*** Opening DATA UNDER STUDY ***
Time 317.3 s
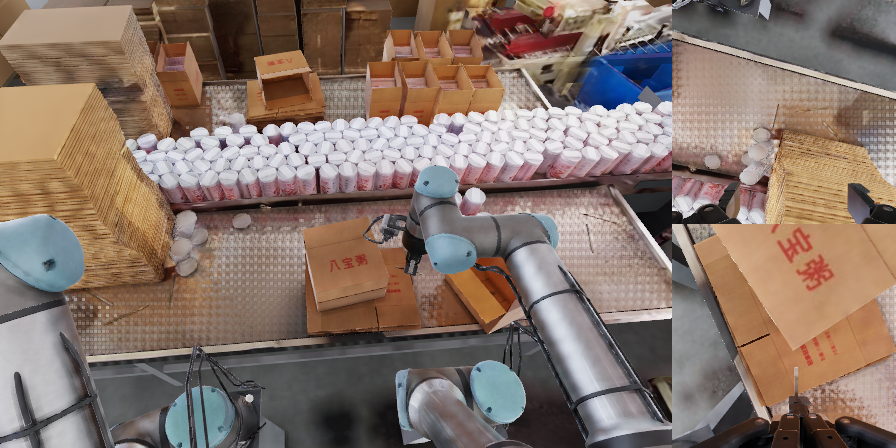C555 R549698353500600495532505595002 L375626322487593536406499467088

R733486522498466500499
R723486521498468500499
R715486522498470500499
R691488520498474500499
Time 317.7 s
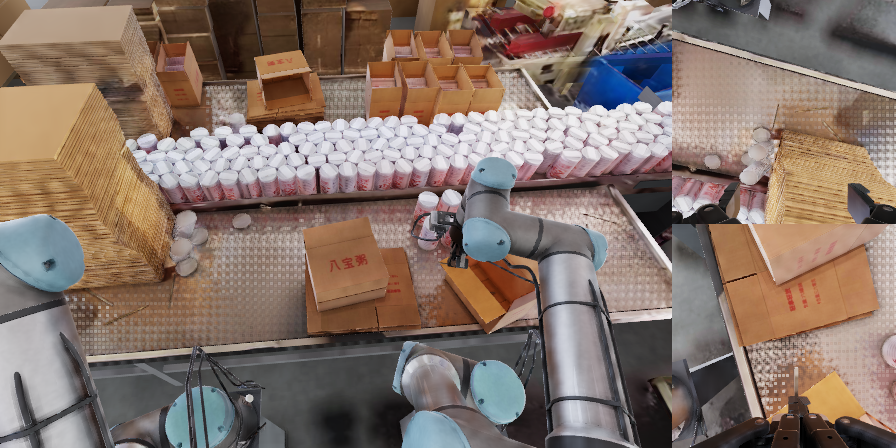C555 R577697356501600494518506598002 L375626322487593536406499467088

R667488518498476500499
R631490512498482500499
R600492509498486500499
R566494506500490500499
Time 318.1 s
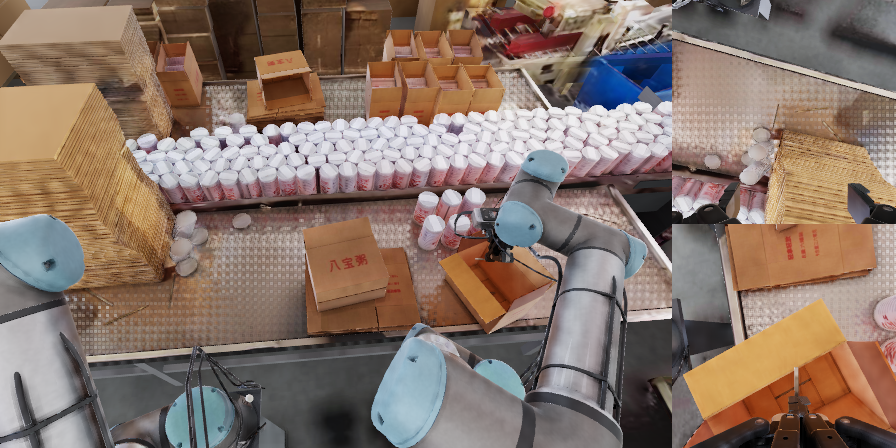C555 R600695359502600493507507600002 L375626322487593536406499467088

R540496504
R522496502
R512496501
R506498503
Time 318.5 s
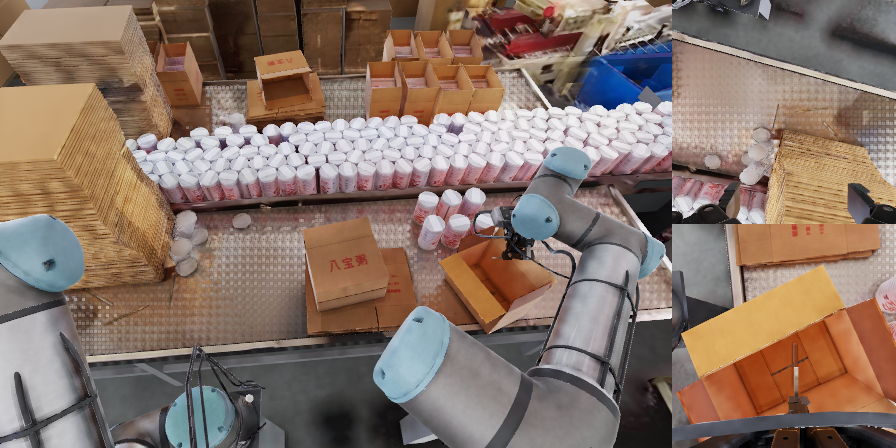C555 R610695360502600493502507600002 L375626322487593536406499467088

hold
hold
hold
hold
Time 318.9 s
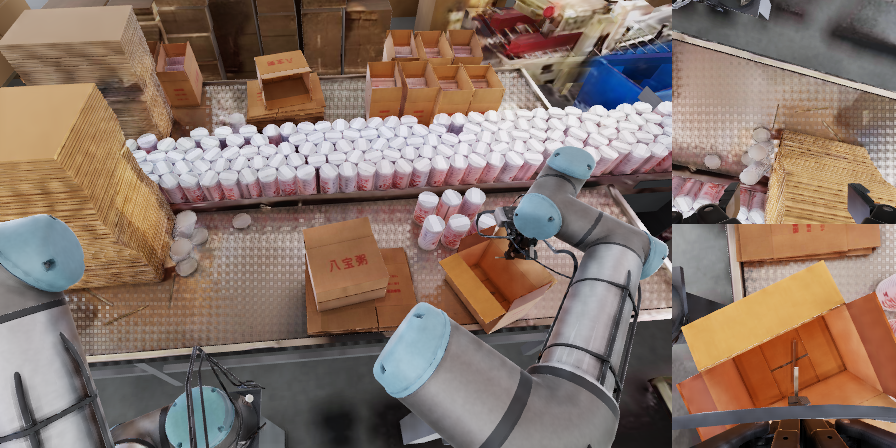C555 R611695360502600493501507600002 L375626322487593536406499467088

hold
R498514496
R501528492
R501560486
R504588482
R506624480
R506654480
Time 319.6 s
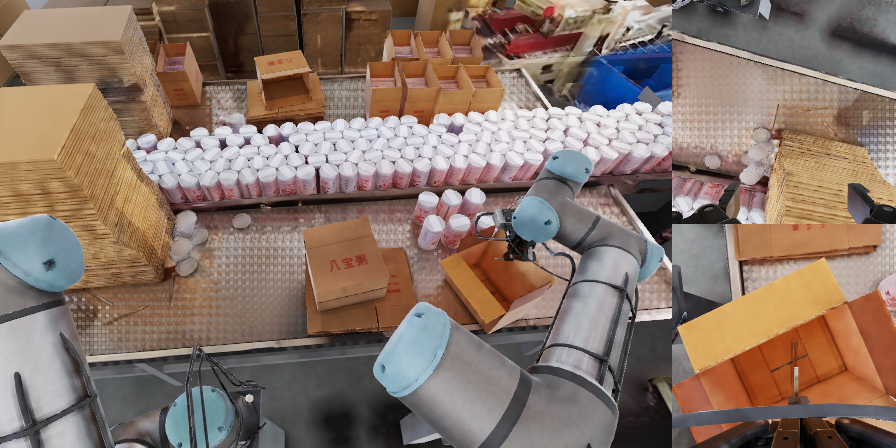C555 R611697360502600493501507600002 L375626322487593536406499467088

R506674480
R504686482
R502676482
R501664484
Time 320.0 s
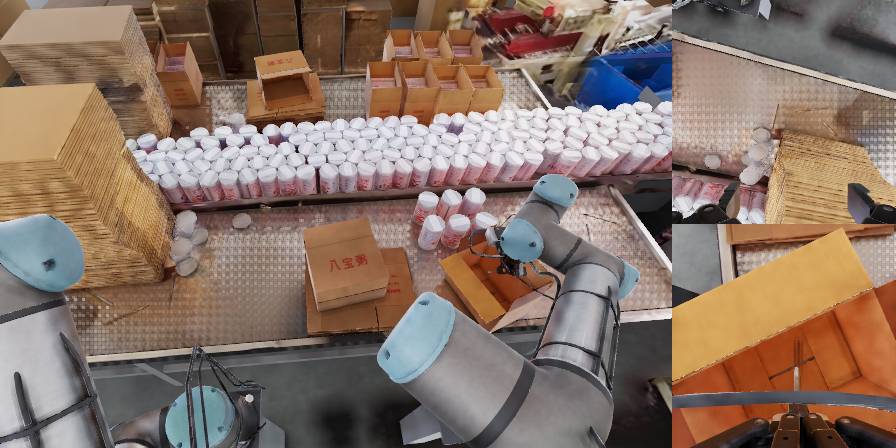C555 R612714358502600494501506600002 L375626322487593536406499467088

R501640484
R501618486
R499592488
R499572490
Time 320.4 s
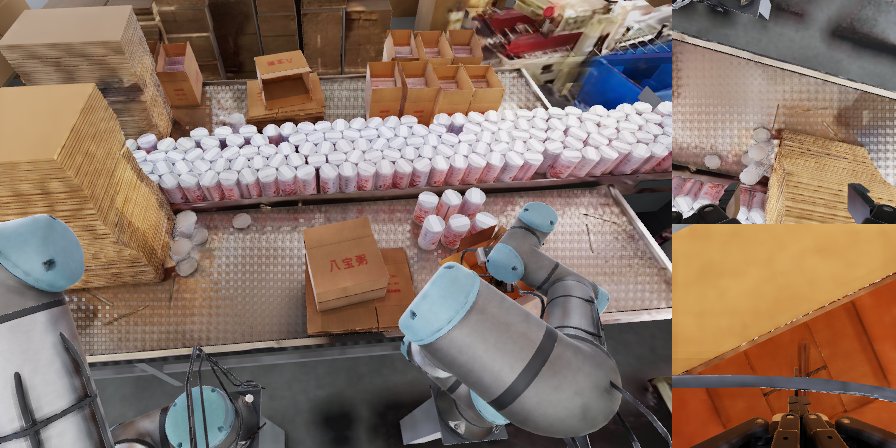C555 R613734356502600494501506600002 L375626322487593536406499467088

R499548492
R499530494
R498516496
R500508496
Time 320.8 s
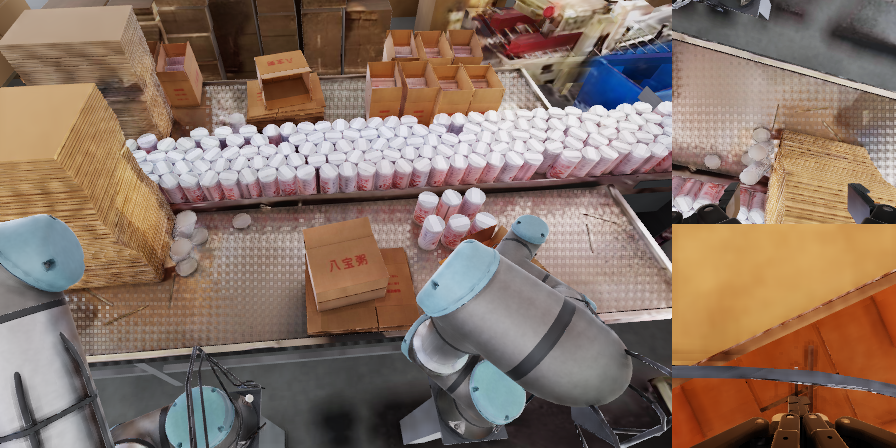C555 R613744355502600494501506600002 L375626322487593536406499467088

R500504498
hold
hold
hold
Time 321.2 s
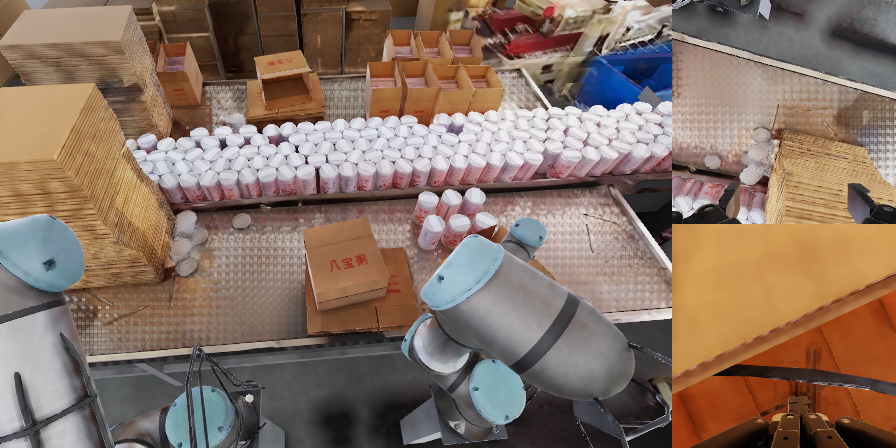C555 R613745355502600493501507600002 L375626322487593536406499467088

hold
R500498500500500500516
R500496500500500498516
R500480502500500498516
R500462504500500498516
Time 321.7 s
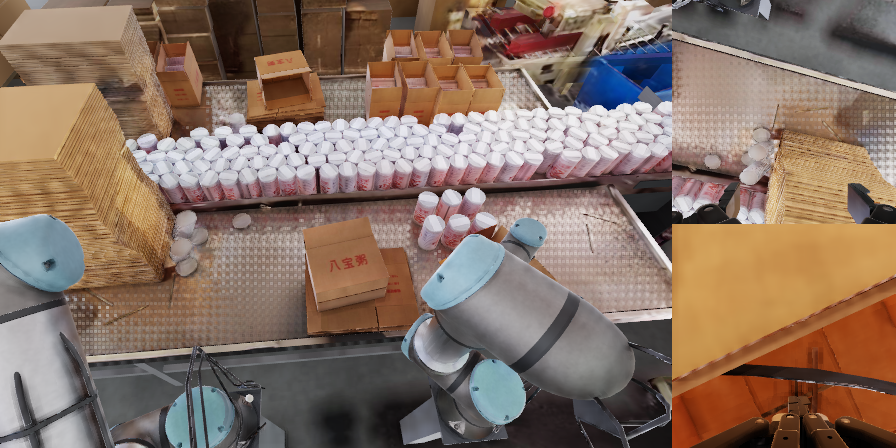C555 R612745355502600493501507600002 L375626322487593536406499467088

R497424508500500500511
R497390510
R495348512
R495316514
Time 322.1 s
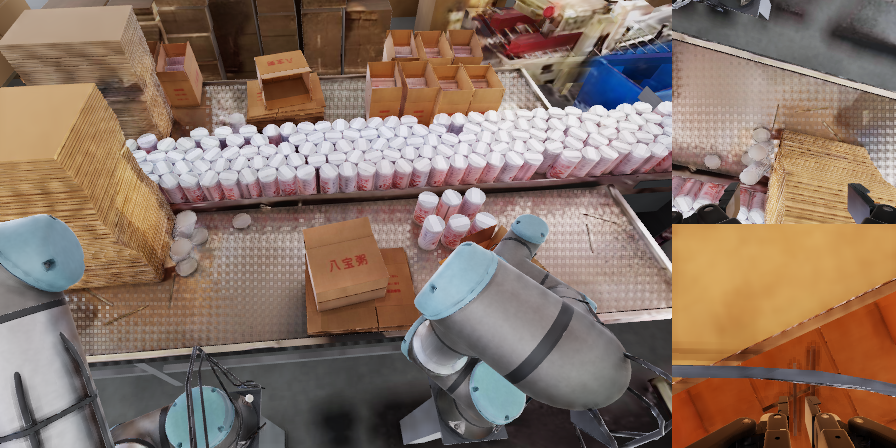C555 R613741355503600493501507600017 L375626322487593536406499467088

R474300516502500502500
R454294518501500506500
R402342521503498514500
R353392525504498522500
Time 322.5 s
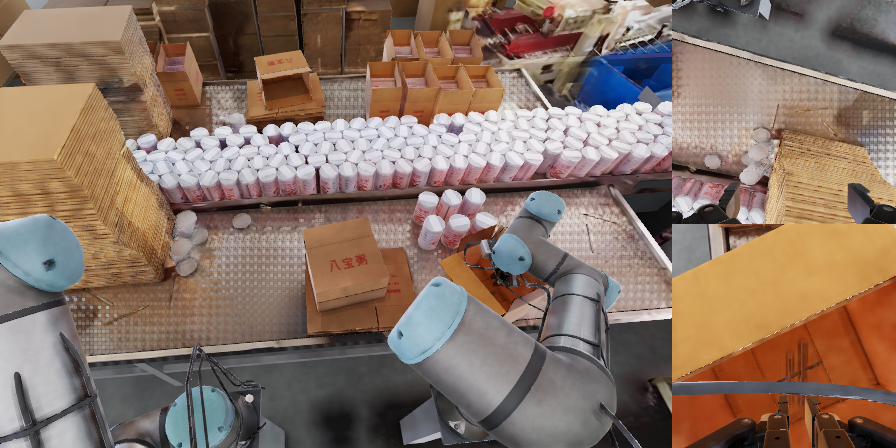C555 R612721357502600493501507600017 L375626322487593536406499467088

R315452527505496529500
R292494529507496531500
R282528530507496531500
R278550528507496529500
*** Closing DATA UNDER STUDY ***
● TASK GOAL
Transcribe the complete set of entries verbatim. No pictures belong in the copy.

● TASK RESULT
Time 317.3 s
C555 R549698353500600495532505595002 L375626322487593536406499467088

R733486522498466500499
R723486521498468500499
R715486522498470500499
R691488520498474500499
Time 317.7 s
C555 R577697356501600494518506598002 L375626322487593536406499467088

R667488518498476500499
R631490512498482500499
R600492509498486500499
R566494506500490500499
Time 318.1 s
C555 R600695359502600493507507600002 L375626322487593536406499467088

R540496504
R522496502
R512496501
R506498503
Time 318.5 s
C555 R610695360502600493502507600002 L375626322487593536406499467088

hold
hold
hold
hold
Time 318.9 s
C555 R611695360502600493501507600002 L375626322487593536406499467088

hold
R498514496
R501528492
R501560486
R504588482
R506624480
R506654480
Time 319.6 s
C555 R611697360502600493501507600002 L375626322487593536406499467088

R506674480
R504686482
R502676482
R501664484
Time 320.0 s
C555 R612714358502600494501506600002 L375626322487593536406499467088

R501640484
R501618486
R499592488
R499572490
Time 320.4 s
C555 R613734356502600494501506600002 L375626322487593536406499467088

R499548492
R499530494
R498516496
R500508496
Time 320.8 s
C555 R613744355502600494501506600002 L375626322487593536406499467088

R500504498
hold
hold
hold
Time 321.2 s
C555 R613745355502600493501507600002 L375626322487593536406499467088

hold
R500498500500500500516
R500496500500500498516
R500480502500500498516
R500462504500500498516
Time 321.7 s
C555 R612745355502600493501507600002 L375626322487593536406499467088

R497424508500500500511
R497390510
R495348512
R495316514
Time 322.1 s
C555 R613741355503600493501507600017 L375626322487593536406499467088

R474300516502500502500
R454294518501500506500
R402342521503498514500
R353392525504498522500
Time 322.5 s
C555 R612721357502600493501507600017 L375626322487593536406499467088

R315452527505496529500
R292494529507496531500
R282528530507496531500
R278550528507496529500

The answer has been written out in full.